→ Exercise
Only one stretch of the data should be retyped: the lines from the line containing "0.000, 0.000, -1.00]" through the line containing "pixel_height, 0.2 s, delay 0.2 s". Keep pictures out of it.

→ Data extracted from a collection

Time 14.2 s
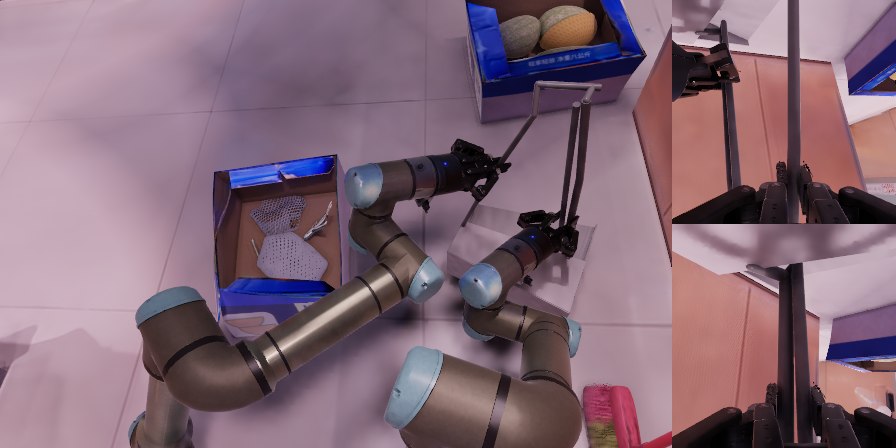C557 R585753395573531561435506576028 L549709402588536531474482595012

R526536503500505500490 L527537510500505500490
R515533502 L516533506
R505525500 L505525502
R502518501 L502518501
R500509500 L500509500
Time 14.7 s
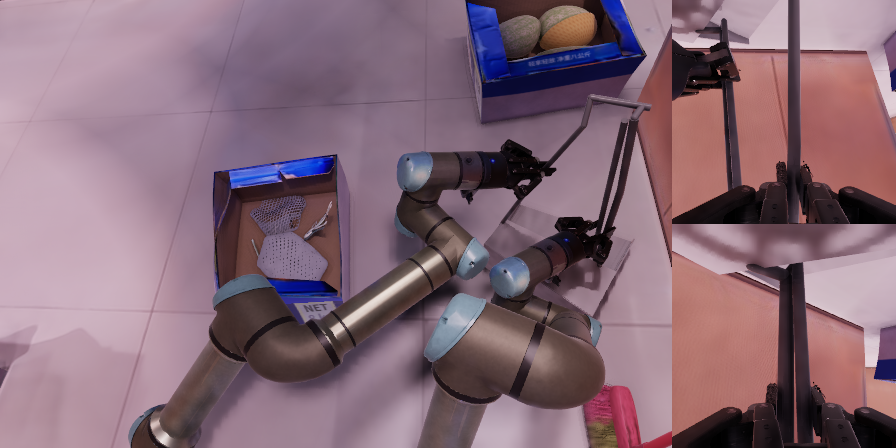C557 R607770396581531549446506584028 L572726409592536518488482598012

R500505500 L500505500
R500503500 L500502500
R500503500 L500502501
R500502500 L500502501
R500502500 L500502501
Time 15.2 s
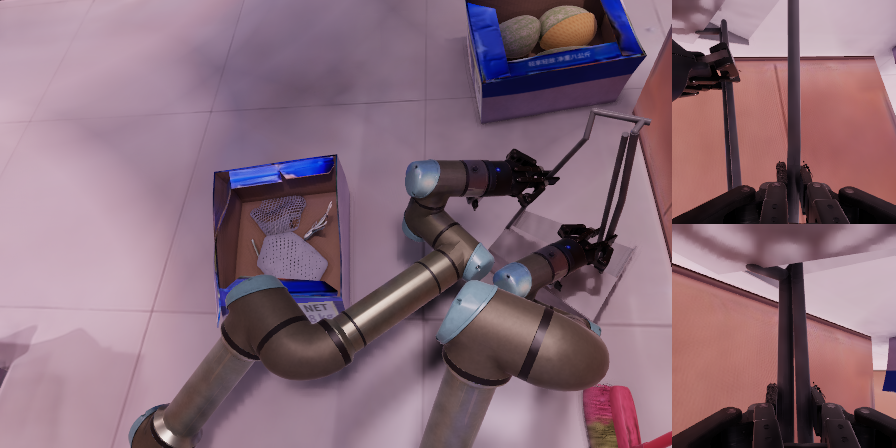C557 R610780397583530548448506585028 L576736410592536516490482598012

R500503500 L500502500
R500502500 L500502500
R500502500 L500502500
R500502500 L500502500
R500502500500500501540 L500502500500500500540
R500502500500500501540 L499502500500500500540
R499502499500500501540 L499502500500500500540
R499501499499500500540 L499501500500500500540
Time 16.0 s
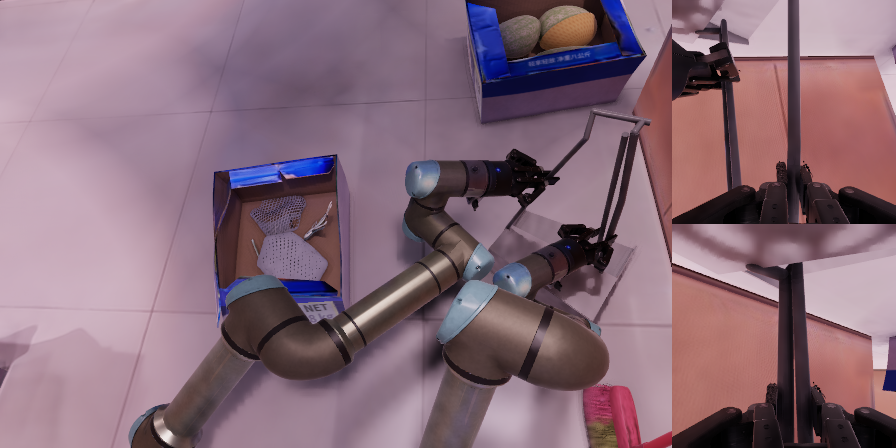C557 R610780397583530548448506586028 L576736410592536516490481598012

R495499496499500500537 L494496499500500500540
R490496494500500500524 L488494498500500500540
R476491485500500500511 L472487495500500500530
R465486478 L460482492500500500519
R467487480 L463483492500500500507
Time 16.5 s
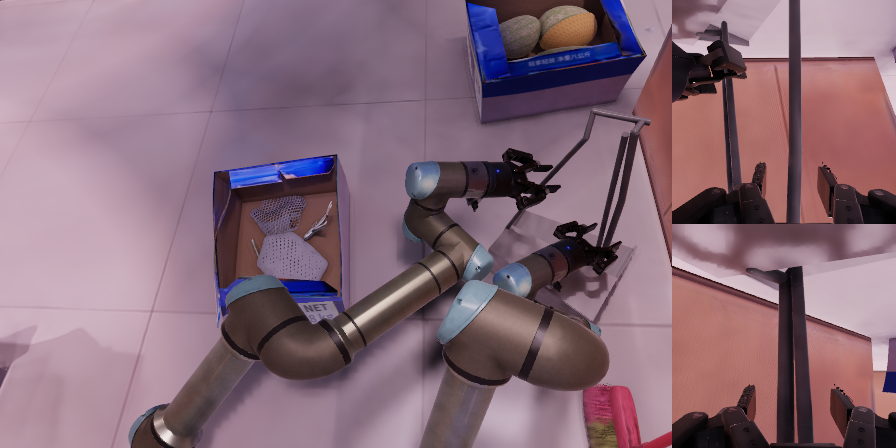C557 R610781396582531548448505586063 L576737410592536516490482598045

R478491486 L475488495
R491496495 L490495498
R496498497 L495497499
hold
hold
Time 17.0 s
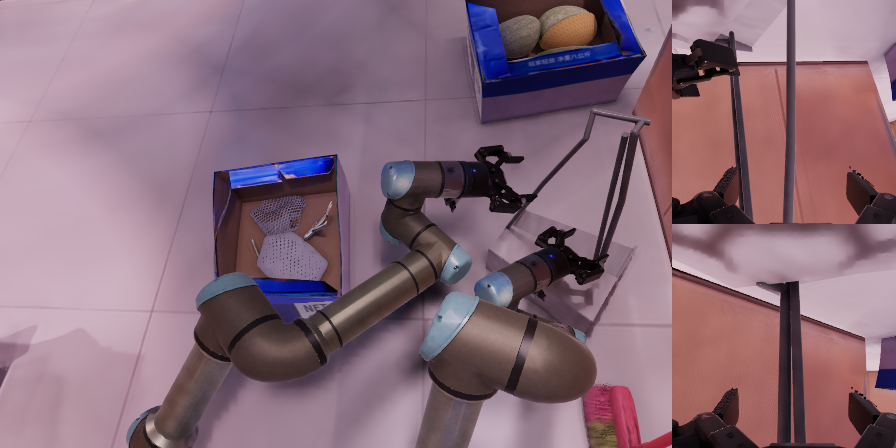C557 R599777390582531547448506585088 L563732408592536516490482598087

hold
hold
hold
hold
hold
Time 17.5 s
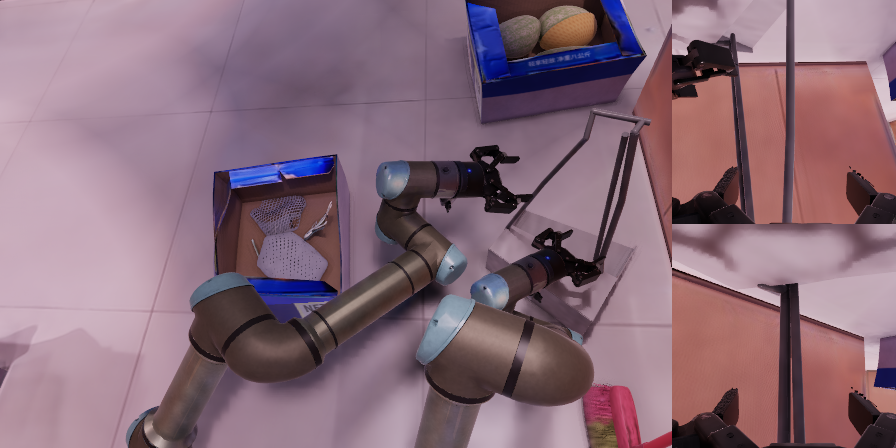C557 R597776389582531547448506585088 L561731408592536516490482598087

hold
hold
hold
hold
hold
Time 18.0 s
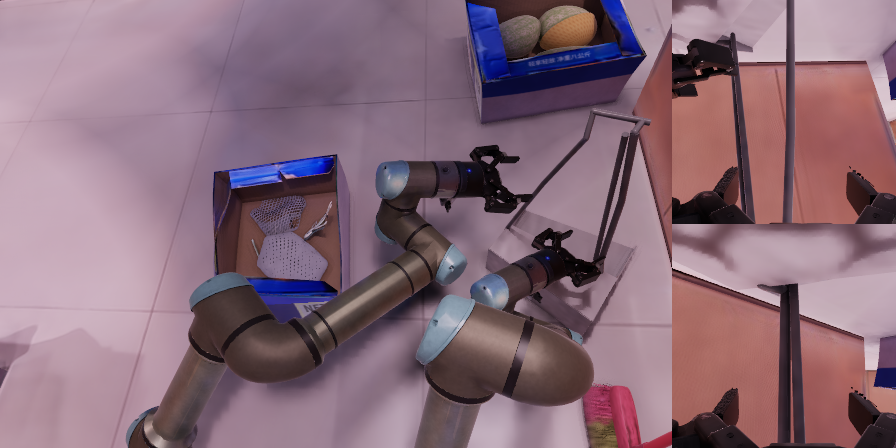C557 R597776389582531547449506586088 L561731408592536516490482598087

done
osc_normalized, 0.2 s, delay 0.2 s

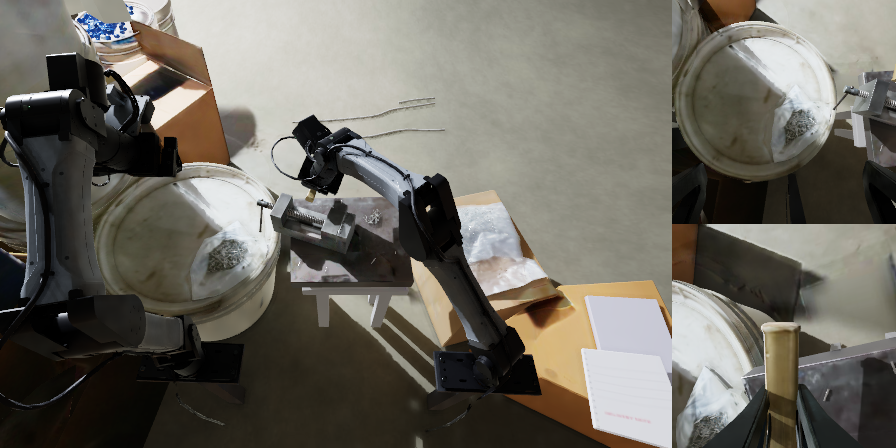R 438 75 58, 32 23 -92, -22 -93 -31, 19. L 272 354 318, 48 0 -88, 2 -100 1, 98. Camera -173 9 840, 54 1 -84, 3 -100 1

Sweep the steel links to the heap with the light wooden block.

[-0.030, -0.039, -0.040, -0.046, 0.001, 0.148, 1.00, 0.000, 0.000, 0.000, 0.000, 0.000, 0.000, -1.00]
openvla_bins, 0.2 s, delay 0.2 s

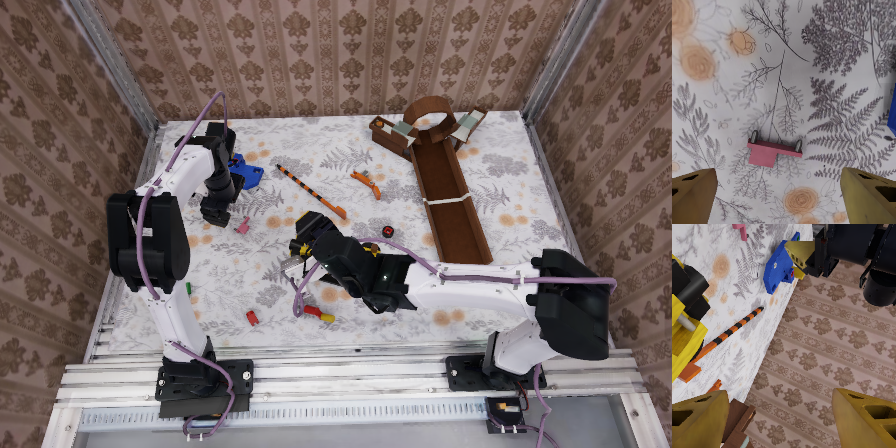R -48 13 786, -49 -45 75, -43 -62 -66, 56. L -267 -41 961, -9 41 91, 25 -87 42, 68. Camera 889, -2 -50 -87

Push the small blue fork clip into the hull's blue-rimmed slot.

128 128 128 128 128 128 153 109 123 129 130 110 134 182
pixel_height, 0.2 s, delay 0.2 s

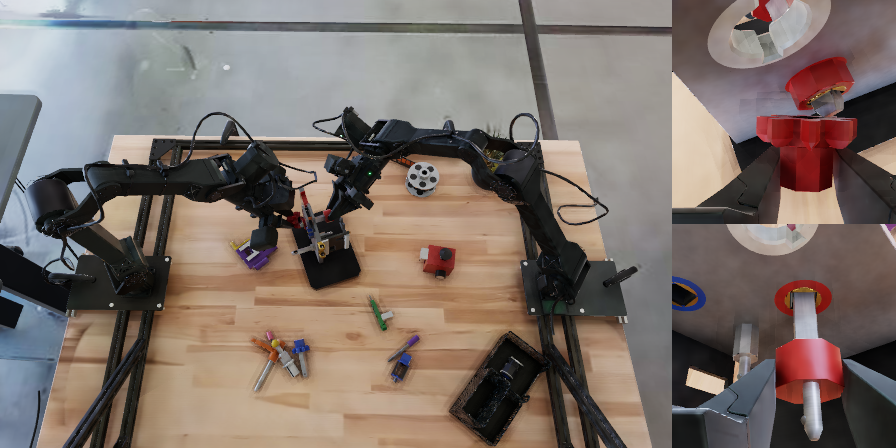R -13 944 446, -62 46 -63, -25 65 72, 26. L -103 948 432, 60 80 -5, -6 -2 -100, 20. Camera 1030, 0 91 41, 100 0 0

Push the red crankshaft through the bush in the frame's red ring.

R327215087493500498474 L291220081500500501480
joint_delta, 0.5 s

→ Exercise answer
[-0.030, -0.039, -0.040, -0.046, 0.001, 0.148, 1.00, 0.000, 0.000, 0.000, 0.000, 0.000, 0.000, -1.00]
openvla_bins, 0.2 s, delay 0.2 s

R -48 13 786, -49 -45 75, -43 -62 -66, 56. L -267 -41 961, -9 41 91, 25 -87 42, 68. Camera 889, -2 -50 -87

Push the small blue fork clip into the hull's blue-rimmed slot.

128 128 128 128 128 128 153 109 123 129 130 110 134 182
pixel_height, 0.2 s, delay 0.2 s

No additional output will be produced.